Figure 3: Multiple environments with duplicated RFC 1918 IP addresses with no collision.

Once the cloned environments have been created and passed off to the appropriate teams, the project is ready to move on to the next phase.

Phase 2 – Replatform / Refactor

Once application components have been migrated to the cloud, they can be used as a dev/test “sandbox” while IT incrementally refactors them to native cloud services using proven design patterns such as “Side Car” or “Strangler”. Developers can also slowly build automation into the application piece by piece even if they are not using cloud native services. As an alternative, the application can simply be re-hosted (see the Microsoft post “The 5Rs of Rationalization” for more information on how to make this decision) without significantly changing its original on-prem structure.

This approach follows the “Strangler Pattern” methodology described by Martin Fowler. The conceptual Strangler process is more recently described here by Microsoft with the following visualization:

Figure 4: The balance of legacy vs code-native shifts over migration phases.

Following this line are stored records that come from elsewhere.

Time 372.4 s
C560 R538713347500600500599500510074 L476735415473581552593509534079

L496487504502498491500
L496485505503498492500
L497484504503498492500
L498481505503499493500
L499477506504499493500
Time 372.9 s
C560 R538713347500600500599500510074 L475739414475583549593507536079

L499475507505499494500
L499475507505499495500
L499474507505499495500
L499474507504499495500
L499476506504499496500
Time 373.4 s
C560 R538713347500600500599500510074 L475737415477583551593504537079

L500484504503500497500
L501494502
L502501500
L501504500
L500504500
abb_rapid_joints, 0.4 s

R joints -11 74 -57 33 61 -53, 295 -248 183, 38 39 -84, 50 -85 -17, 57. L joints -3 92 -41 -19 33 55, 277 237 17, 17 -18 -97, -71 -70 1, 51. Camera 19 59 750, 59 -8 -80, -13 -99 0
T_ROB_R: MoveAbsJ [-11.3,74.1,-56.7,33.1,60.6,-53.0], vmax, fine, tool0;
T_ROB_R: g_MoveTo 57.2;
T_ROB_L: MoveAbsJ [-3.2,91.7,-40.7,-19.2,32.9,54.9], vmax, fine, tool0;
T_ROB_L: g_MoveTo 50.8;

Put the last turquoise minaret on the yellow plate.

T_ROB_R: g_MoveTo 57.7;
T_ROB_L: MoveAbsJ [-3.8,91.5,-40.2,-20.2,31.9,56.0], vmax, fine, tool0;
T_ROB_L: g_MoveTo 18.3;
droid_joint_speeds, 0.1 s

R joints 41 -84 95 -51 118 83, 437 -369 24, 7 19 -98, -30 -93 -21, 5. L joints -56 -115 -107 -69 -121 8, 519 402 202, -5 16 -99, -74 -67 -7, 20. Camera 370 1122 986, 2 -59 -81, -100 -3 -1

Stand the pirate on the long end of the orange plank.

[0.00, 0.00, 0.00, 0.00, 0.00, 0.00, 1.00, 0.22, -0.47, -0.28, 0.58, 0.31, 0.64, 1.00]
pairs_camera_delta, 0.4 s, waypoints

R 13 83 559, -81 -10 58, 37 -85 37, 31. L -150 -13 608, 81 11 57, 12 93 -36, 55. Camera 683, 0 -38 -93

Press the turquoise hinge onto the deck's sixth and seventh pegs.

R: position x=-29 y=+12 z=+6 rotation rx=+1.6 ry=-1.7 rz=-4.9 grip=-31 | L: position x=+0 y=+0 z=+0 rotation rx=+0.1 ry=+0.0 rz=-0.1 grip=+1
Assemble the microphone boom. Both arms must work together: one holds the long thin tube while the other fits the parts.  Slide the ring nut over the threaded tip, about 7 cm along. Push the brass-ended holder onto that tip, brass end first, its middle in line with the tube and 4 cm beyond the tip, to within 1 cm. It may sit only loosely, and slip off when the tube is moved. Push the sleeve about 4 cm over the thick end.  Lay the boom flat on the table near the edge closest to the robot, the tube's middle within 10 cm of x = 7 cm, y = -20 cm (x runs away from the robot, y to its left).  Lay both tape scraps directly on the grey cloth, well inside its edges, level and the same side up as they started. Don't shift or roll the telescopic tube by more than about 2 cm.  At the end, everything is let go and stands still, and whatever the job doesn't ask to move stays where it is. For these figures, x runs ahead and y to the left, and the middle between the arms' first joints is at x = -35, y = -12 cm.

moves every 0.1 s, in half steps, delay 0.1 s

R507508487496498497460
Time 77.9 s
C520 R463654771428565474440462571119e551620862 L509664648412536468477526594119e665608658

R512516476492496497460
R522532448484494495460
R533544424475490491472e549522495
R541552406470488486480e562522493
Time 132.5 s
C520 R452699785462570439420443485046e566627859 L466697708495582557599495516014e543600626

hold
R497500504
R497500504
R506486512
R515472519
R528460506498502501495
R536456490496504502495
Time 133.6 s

This incremental approach offers the following benefits to Agile teams who will ultimately refactor the application:

1. It allows for an incremental approach to transformation instead of starting from scratch. Refactoring R&D is done in a rationalized manner so that the overall application continues to run. This prevents the creation of totally “net-new” development efforts that are application-wide in scope. A “start from scratch” approach across multiple applications traveling through the migration factory is high risk and goes against the Agile principle of “limit work in progress.”
2. Increased velocity. By cloning the original on-prem application, complete working versions of the reference application can be delivered to agile teams performing short-duration sprints, each investigating different aspects of the application to be refactored.
3. Splitting up the entire application into smaller parts lowers the risk for the entire project and will potentially shorten the overall migration. Delivering a small part of the refactoring as opposed to the entire application aligns with the agile manifesto values of “working software” and “responding to change.”

Phase 3 – Migration Complete

In Phase 3, most of the application exists in cloud native format but maintains a dedicated connection back to on-prem IT. If you think of the migration process as a factory, multiple applications will be traveling through the assembly line at different rates. When applications exit the factory at Phase 3, other applications on the transformation target list are entering Phase 1 and Phase 2. As experience grows working with cloud native services and components, the “factory floor” can speed up, since solutions to problems discovered earlier in the transformation journey can be applied quickly without requiring excessive R&D, trial and error, and re-work.

Figure 5: On-prem application initially moves “as-is” to the cloud (shown here as a Skytap and IBM Cloud deployment).

Figure 6: After refactoring, many/most application components are now native cloud services (shown here as a Skytap and Azure deployment).

Safe, Agile and Successful

This three-phased approach enables organizations to take advantage of cloud benefits like capacity on-demand and matches to many Agile software development best practices. It speeds up many engineering, QA and dev/test processes by allowing teams to work simultaneously while reducing risk by not re-platforming or rearchitecting during the migration and by tackling that work in small, manageable increments. It’s both the safest migration strategy for important on-premise applications and the most likely to succeed.